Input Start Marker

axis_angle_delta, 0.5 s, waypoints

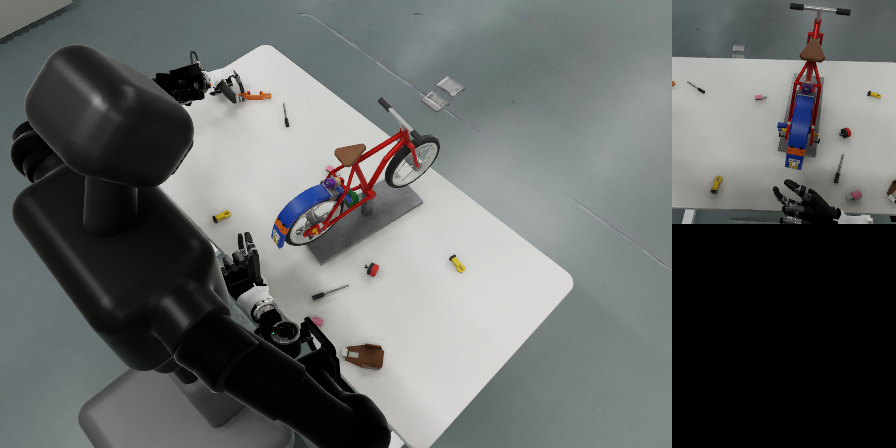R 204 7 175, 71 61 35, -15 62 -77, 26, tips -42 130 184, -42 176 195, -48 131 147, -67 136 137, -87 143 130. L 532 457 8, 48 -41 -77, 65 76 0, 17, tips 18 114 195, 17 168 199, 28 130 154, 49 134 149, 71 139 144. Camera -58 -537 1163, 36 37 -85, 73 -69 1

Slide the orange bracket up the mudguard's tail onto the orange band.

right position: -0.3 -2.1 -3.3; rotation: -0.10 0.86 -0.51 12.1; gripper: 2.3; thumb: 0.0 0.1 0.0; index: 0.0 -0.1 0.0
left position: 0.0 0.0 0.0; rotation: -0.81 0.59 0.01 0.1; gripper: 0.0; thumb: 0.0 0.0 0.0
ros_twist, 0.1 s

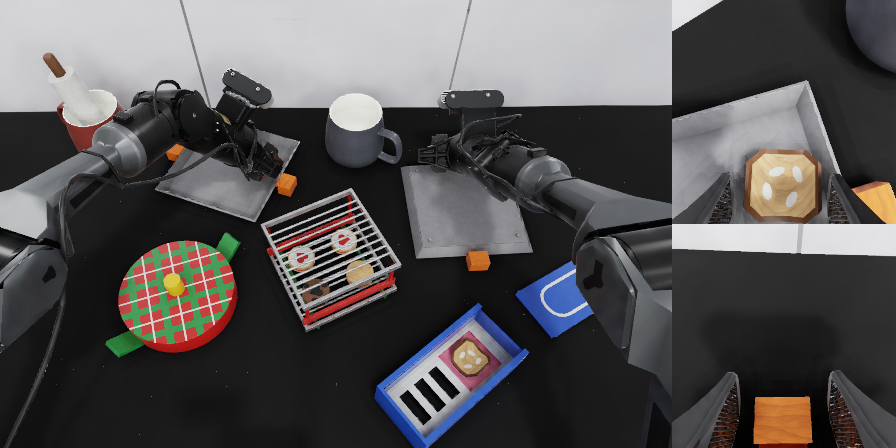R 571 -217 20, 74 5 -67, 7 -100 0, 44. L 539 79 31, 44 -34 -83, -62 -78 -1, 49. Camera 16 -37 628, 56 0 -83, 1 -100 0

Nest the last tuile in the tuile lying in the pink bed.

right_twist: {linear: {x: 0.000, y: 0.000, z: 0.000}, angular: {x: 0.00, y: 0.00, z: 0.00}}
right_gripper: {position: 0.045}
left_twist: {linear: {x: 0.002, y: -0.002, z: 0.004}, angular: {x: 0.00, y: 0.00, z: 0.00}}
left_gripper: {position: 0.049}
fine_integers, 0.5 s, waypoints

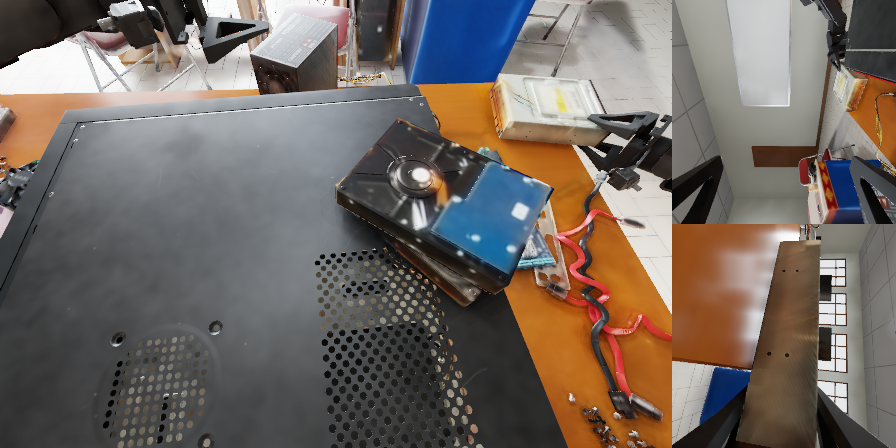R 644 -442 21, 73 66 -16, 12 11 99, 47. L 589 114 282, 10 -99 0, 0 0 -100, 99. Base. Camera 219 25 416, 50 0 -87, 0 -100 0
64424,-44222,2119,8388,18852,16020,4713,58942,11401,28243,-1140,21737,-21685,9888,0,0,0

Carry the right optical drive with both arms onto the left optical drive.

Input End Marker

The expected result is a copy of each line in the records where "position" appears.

right position: -0.3 -2.1 -3.3; rotation: -0.10 0.86 -0.51 12.1; gripper: 2.3; thumb: 0.0 0.1 0.0; index: 0.0 -0.1 0.0
left position: 0.0 0.0 0.0; rotation: -0.81 0.59 0.01 0.1; gripper: 0.0; thumb: 0.0 0.0 0.0
right_gripper: {position: 0.045}
left_gripper: {position: 0.049}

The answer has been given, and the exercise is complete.